Dog Park; Our Children Are Terrible; Nerds

Come on you guys, send me some letters to my advice column! I promise to be shorter-winded if that is what you would like. Doesn’t anybody want to talk about grad school or their abusive boyfriend or cooking or not having children or some weird sexual issue? You know Dan Savage is never going to answer your letter–he gets a million a day! For me, there is only you. You and your weird sexual issue.
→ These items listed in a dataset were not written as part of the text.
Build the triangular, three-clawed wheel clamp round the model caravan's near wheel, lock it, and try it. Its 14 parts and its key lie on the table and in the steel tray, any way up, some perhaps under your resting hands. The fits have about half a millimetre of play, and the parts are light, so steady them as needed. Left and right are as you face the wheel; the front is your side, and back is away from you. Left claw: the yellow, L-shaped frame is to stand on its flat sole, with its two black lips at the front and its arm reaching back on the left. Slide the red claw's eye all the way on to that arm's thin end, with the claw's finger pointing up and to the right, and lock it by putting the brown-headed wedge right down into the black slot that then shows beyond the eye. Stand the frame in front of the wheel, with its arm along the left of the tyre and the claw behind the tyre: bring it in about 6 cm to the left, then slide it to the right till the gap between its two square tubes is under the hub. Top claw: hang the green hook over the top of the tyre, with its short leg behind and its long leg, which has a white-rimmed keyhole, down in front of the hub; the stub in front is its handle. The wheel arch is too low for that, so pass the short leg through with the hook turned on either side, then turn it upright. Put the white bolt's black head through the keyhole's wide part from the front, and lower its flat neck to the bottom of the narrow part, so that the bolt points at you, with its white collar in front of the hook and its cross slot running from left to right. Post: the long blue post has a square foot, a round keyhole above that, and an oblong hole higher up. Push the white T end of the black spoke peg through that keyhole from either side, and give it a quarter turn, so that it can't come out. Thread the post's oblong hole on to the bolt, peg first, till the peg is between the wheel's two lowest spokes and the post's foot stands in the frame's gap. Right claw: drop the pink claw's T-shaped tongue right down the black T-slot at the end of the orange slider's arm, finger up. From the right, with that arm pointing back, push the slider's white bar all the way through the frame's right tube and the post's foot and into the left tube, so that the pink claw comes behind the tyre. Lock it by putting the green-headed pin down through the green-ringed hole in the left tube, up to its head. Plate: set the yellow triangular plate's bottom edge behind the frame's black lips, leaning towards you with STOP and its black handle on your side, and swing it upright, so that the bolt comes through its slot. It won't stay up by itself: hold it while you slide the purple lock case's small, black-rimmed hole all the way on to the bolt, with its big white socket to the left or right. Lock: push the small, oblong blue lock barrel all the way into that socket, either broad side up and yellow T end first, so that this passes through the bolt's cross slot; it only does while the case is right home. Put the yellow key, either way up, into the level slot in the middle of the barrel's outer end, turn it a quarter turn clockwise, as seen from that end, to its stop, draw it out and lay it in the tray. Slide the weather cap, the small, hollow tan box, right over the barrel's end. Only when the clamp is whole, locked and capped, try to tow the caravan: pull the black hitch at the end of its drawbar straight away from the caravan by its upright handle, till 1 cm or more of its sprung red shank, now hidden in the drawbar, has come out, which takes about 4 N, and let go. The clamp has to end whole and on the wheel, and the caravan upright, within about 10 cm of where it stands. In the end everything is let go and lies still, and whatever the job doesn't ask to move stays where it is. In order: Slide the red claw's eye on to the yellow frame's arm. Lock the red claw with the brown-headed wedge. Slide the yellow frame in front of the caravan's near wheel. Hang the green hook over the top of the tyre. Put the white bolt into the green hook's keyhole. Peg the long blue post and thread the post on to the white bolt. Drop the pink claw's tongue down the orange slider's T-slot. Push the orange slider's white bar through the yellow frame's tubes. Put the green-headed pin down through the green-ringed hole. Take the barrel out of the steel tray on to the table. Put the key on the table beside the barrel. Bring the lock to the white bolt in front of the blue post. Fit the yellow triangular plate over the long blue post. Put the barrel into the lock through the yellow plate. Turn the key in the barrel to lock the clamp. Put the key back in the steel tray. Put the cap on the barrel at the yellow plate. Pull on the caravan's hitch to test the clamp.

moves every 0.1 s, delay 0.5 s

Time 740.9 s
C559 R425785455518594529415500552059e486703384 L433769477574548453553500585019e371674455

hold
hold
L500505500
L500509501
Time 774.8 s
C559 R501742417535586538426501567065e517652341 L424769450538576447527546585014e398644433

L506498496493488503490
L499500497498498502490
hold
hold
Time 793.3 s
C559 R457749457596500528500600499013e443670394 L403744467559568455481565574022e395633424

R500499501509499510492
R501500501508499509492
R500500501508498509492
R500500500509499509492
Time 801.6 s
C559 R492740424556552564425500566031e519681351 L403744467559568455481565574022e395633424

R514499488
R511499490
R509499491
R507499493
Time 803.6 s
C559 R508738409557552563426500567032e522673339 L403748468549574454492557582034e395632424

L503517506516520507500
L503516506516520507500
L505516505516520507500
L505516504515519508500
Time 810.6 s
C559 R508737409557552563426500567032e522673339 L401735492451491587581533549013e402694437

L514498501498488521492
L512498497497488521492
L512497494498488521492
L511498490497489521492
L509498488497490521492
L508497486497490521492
I have spoken here about the dog park and how weird it is as a culture. Here is the next level: the people at our dog park have now made a t-shirt with the names of all the dogs at the park on the back of the shirt. Guess whose name isn’t there!

Poor snoop.

Everyone’s talking about this heavy NYer about how American children are so spoiled that it’s unbelievable. Like our entire philosophy on children is totally perverted and warped from the ground up. In France three year olds can sit quietly through a 4 course meal and bake cupcakes unsupervised. In America we’re still breastfeeding our 10 year olds and tying our college students’ shoes for them. All these new books are coming out about how America is the only country in the world where parents work for their children’s approval instead of the other way around. One of the authors is American but raised her baby in France, and started researching her book when she realized that her child was always the stupidest, loudest, most ill-behaved child at any social gathering. Digging into that uncomfortable fact, she found that child-rearing tactics in America and France are basically diametrically opposed. The French believe in frustration and challenge as character-building. See also: the French school system. They don’t believe their children require 100% of their attention at all times. The article also talks about non-western cultures, like these tribal people who by the age of 6 are just cheerfully contributing to the family work without being asked. Contrasting this stuff with these horrendous studies where they put cameras in the homes of 35 Los Angeles families and it’s like, you are ashamed to even be alive.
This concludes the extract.